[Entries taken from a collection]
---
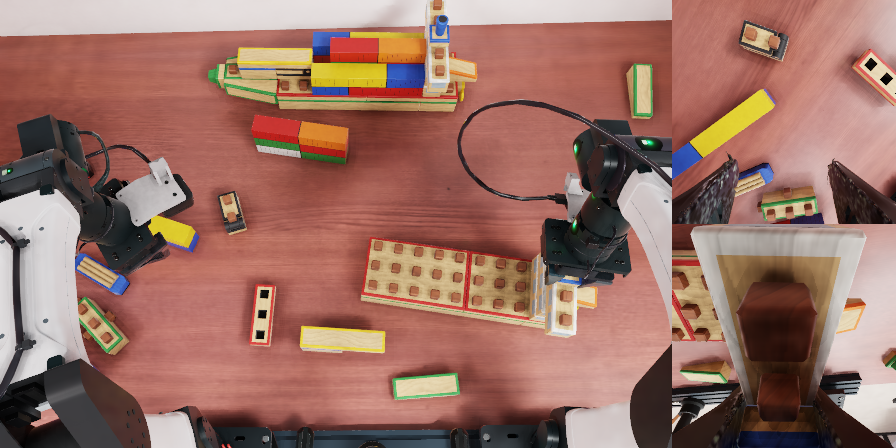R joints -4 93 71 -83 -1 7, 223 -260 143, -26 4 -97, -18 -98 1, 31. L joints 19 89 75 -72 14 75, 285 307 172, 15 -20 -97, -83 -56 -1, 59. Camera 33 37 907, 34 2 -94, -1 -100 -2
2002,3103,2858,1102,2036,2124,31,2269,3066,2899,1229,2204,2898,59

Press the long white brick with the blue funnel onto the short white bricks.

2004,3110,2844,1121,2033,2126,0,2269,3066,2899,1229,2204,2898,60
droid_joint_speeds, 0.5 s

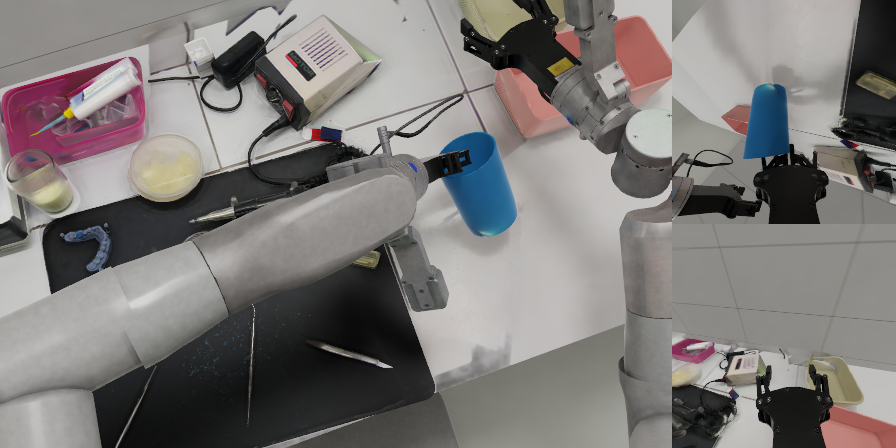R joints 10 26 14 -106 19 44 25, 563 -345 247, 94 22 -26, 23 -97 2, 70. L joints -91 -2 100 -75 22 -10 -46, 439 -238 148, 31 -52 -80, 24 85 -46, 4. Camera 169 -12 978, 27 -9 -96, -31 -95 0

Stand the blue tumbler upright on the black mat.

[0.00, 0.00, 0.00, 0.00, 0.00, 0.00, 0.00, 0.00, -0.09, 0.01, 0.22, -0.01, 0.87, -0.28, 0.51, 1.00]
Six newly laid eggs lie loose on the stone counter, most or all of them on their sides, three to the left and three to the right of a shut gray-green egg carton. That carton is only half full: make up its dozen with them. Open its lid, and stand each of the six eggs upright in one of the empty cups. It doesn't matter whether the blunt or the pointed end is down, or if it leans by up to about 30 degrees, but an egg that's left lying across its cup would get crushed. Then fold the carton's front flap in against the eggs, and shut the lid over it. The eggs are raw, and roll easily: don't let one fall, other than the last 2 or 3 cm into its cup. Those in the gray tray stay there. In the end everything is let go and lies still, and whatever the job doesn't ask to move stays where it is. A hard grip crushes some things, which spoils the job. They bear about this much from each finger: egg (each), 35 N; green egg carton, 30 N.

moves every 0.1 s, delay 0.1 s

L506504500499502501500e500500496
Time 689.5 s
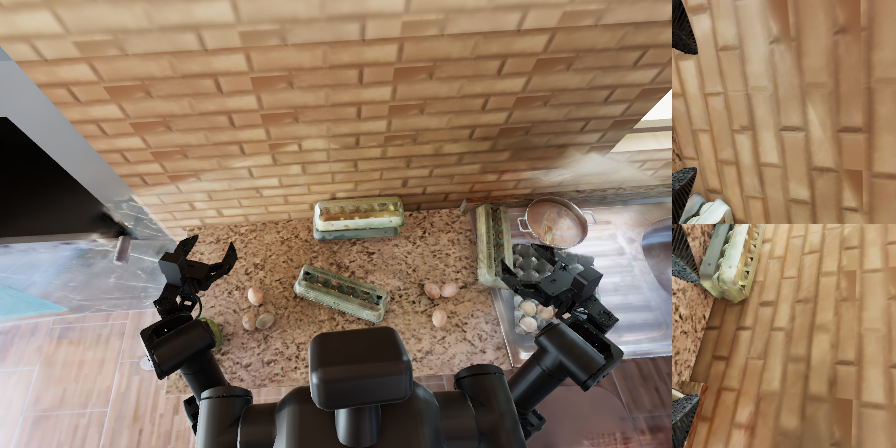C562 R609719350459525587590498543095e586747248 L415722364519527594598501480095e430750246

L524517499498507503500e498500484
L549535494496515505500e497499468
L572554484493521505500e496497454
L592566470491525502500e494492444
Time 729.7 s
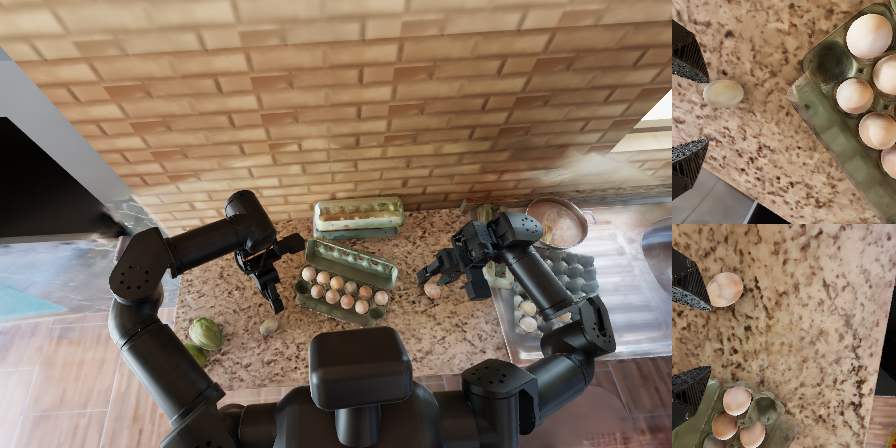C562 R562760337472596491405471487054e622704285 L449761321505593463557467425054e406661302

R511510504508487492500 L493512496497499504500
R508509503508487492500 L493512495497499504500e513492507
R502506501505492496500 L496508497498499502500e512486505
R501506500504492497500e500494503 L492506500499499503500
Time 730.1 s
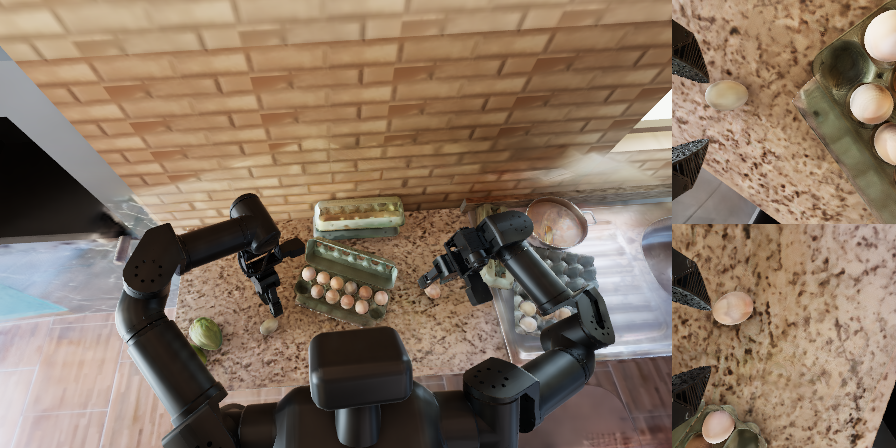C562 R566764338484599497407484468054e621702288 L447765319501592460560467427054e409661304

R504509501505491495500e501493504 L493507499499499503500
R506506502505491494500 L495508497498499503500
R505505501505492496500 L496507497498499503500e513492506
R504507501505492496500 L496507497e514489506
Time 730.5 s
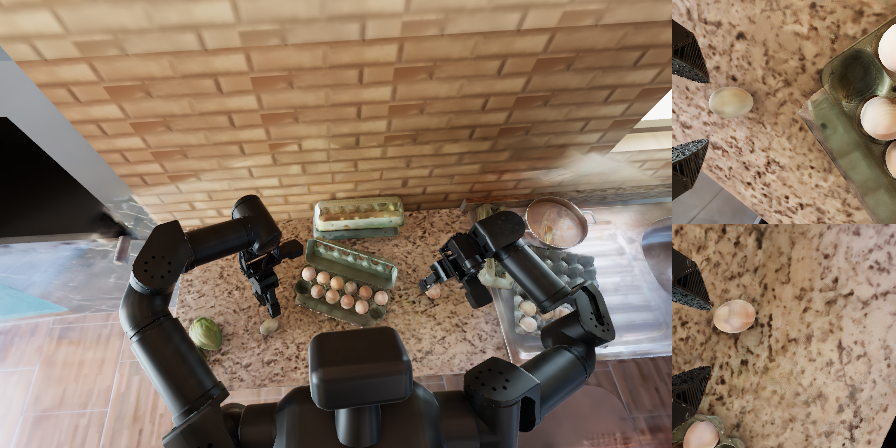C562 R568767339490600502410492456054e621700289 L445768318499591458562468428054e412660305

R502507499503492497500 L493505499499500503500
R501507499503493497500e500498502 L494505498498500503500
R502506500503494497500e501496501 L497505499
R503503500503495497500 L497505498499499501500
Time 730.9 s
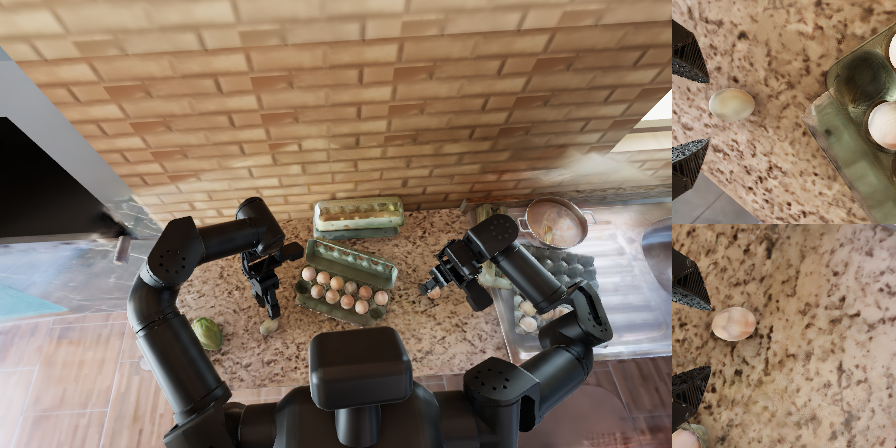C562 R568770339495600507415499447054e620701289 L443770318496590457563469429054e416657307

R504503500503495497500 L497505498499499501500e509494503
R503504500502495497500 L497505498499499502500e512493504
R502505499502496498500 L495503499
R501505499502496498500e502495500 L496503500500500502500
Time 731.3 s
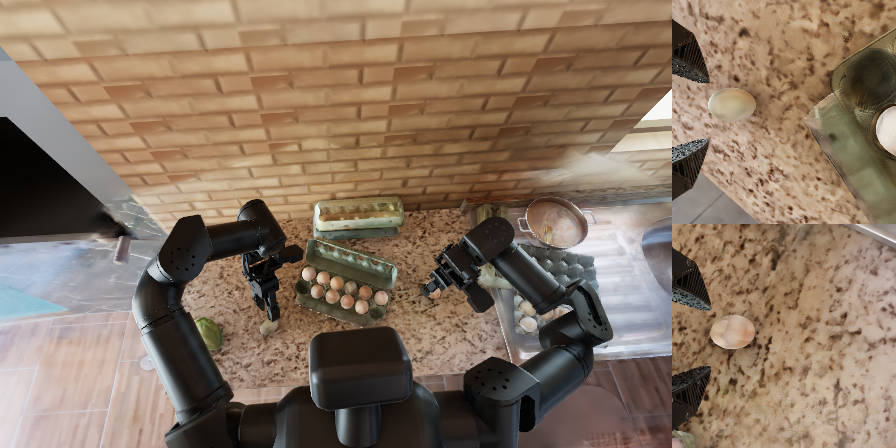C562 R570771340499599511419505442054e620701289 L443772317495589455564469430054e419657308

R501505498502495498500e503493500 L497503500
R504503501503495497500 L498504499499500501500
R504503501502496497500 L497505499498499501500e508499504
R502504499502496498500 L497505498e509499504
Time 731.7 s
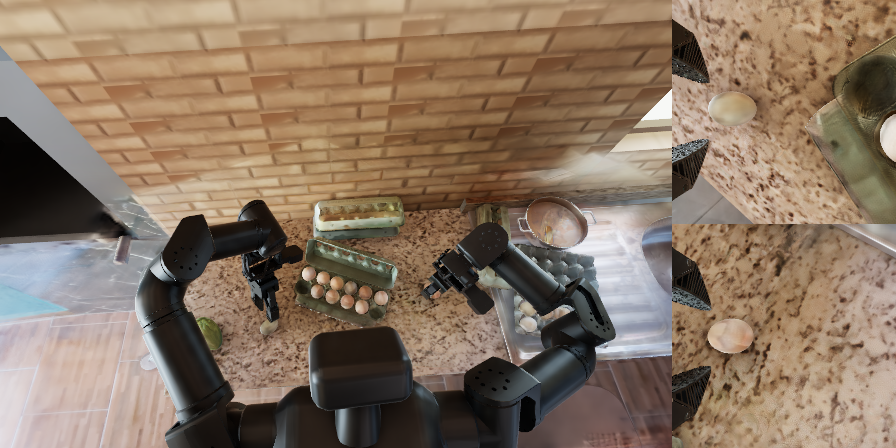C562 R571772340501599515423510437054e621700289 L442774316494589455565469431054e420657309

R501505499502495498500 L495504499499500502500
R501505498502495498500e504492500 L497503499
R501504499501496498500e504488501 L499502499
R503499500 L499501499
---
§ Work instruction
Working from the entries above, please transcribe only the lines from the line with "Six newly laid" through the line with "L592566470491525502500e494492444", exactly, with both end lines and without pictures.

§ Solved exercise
Six newly laid eggs lie loose on the stone counter, most or all of them on their sides, three to the left and three to the right of a shut gray-green egg carton. That carton is only half full: make up its dozen with them. Open its lid, and stand each of the six eggs upright in one of the empty cups. It doesn't matter whether the blunt or the pointed end is down, or if it leans by up to about 30 degrees, but an egg that's left lying across its cup would get crushed. Then fold the carton's front flap in against the eggs, and shut the lid over it. The eggs are raw, and roll easily: don't let one fall, other than the last 2 or 3 cm into its cup. Those in the gray tray stay there. In the end everything is let go and lies still, and whatever the job doesn't ask to move stays where it is. A hard grip crushes some things, which spoils the job. They bear about this much from each finger: egg (each), 35 N; green egg carton, 30 N.

moves every 0.1 s, delay 0.1 s

L506504500499502501500e500500496
Time 689.5 s
C562 R609719350459525587590498543095e586747248 L415722364519527594598501480095e430750246

L524517499498507503500e498500484
L549535494496515505500e497499468
L572554484493521505500e496497454
L592566470491525502500e494492444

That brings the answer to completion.